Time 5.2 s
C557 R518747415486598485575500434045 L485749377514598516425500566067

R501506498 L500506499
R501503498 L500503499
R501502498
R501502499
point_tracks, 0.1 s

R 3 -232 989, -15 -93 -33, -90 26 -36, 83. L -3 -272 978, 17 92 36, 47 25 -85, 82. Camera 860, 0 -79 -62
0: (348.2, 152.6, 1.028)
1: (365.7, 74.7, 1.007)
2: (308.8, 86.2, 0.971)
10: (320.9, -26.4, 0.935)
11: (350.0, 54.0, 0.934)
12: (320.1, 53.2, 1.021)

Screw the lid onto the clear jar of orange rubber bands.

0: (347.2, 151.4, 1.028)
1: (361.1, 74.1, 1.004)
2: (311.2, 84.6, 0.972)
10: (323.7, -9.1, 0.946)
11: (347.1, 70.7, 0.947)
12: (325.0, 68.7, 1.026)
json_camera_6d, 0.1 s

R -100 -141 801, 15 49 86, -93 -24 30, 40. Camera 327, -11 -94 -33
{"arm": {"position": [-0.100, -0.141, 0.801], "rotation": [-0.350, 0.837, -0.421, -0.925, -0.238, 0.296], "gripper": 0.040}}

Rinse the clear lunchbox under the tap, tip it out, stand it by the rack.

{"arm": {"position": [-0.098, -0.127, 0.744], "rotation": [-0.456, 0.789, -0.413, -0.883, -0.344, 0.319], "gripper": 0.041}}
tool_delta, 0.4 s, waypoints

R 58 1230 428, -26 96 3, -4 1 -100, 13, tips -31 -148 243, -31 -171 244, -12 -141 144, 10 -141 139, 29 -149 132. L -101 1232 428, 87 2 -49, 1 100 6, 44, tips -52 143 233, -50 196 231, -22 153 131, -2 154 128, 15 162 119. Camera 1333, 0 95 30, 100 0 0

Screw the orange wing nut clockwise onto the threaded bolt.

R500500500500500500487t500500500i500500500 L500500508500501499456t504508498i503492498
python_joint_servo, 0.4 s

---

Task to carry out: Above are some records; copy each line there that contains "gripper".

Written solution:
{"arm": {"position": [-0.100, -0.141, 0.801], "rotation": [-0.350, 0.837, -0.421, -0.925, -0.238, 0.296], "gripper": 0.040}}
{"arm": {"position": [-0.098, -0.127, 0.744], "rotation": [-0.456, 0.789, -0.413, -0.883, -0.344, 0.319], "gripper": 0.041}}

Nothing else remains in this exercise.